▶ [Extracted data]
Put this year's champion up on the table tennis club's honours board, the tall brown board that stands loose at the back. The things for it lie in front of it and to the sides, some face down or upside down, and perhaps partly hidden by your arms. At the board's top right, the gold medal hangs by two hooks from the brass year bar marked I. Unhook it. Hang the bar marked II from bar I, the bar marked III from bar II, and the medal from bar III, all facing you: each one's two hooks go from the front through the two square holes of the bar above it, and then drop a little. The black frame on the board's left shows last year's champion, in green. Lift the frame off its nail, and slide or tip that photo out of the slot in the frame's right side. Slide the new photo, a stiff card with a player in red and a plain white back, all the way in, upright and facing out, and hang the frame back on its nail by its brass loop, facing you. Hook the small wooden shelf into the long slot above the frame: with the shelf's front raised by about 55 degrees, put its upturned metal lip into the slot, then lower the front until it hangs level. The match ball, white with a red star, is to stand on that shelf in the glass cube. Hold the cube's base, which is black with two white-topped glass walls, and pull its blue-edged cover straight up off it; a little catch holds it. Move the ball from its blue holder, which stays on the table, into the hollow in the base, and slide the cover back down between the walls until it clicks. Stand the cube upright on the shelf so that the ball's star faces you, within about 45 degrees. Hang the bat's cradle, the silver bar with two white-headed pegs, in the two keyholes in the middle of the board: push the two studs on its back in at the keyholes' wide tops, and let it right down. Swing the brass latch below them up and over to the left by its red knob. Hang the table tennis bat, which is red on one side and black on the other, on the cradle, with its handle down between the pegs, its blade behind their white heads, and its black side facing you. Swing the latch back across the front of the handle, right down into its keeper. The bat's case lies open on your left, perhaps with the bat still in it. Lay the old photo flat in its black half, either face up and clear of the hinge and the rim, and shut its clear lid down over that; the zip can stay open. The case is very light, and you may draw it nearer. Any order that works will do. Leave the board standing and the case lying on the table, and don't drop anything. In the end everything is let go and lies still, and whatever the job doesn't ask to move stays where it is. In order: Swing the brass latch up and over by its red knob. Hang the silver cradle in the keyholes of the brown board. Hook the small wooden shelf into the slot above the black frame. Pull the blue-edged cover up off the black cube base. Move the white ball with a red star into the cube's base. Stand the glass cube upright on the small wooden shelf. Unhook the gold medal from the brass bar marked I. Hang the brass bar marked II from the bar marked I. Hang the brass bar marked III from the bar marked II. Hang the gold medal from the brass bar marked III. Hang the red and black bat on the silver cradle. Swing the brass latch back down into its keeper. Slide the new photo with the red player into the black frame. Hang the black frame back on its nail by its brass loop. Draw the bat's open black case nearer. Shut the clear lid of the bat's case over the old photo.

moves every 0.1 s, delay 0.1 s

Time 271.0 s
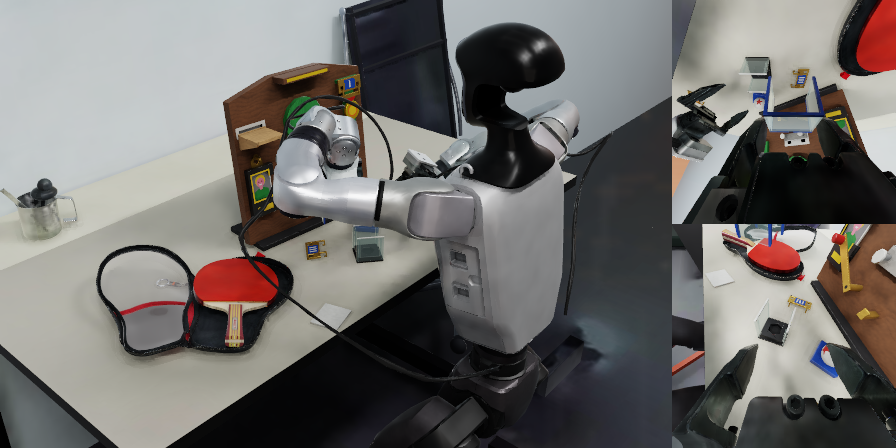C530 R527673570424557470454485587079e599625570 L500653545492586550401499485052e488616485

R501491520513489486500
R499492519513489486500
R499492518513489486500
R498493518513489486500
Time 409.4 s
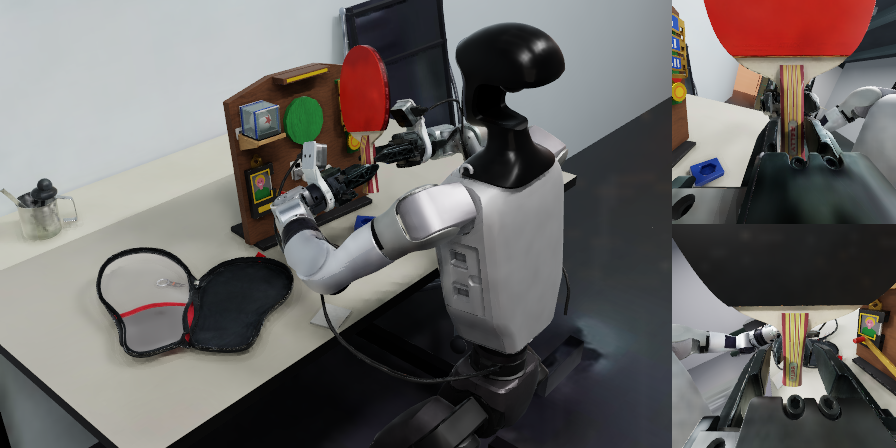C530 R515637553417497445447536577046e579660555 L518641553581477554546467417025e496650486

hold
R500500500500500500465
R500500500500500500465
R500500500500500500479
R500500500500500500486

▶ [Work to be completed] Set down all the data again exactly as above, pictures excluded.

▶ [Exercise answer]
Put this year's champion up on the table tennis club's honours board, the tall brown board that stands loose at the back. The things for it lie in front of it and to the sides, some face down or upside down, and perhaps partly hidden by your arms. At the board's top right, the gold medal hangs by two hooks from the brass year bar marked I. Unhook it. Hang the bar marked II from bar I, the bar marked III from bar II, and the medal from bar III, all facing you: each one's two hooks go from the front through the two square holes of the bar above it, and then drop a little. The black frame on the board's left shows last year's champion, in green. Lift the frame off its nail, and slide or tip that photo out of the slot in the frame's right side. Slide the new photo, a stiff card with a player in red and a plain white back, all the way in, upright and facing out, and hang the frame back on its nail by its brass loop, facing you. Hook the small wooden shelf into the long slot above the frame: with the shelf's front raised by about 55 degrees, put its upturned metal lip into the slot, then lower the front until it hangs level. The match ball, white with a red star, is to stand on that shelf in the glass cube. Hold the cube's base, which is black with two white-topped glass walls, and pull its blue-edged cover straight up off it; a little catch holds it. Move the ball from its blue holder, which stays on the table, into the hollow in the base, and slide the cover back down between the walls until it clicks. Stand the cube upright on the shelf so that the ball's star faces you, within about 45 degrees. Hang the bat's cradle, the silver bar with two white-headed pegs, in the two keyholes in the middle of the board: push the two studs on its back in at the keyholes' wide tops, and let it right down. Swing the brass latch below them up and over to the left by its red knob. Hang the table tennis bat, which is red on one side and black on the other, on the cradle, with its handle down between the pegs, its blade behind their white heads, and its black side facing you. Swing the latch back across the front of the handle, right down into its keeper. The bat's case lies open on your left, perhaps with the bat still in it. Lay the old photo flat in its black half, either face up and clear of the hinge and the rim, and shut its clear lid down over that; the zip can stay open. The case is very light, and you may draw it nearer. Any order that works will do. Leave the board standing and the case lying on the table, and don't drop anything. In the end everything is let go and lies still, and whatever the job doesn't ask to move stays where it is. In order: Swing the brass latch up and over by its red knob. Hang the silver cradle in the keyholes of the brown board. Hook the small wooden shelf into the slot above the black frame. Pull the blue-edged cover up off the black cube base. Move the white ball with a red star into the cube's base. Stand the glass cube upright on the small wooden shelf. Unhook the gold medal from the brass bar marked I. Hang the brass bar marked II from the bar marked I. Hang the brass bar marked III from the bar marked II. Hang the gold medal from the brass bar marked III. Hang the red and black bat on the silver cradle. Swing the brass latch back down into its keeper. Slide the new photo with the red player into the black frame. Hang the black frame back on its nail by its brass loop. Draw the bat's open black case nearer. Shut the clear lid of the bat's case over the old photo.

moves every 0.1 s, delay 0.1 s

Time 271.0 s
C530 R527673570424557470454485587079e599625570 L500653545492586550401499485052e488616485

R501491520513489486500
R499492519513489486500
R499492518513489486500
R498493518513489486500
Time 409.4 s
C530 R515637553417497445447536577046e579660555 L518641553581477554546467417025e496650486

hold
R500500500500500500465
R500500500500500500465
R500500500500500500479
R500500500500500500486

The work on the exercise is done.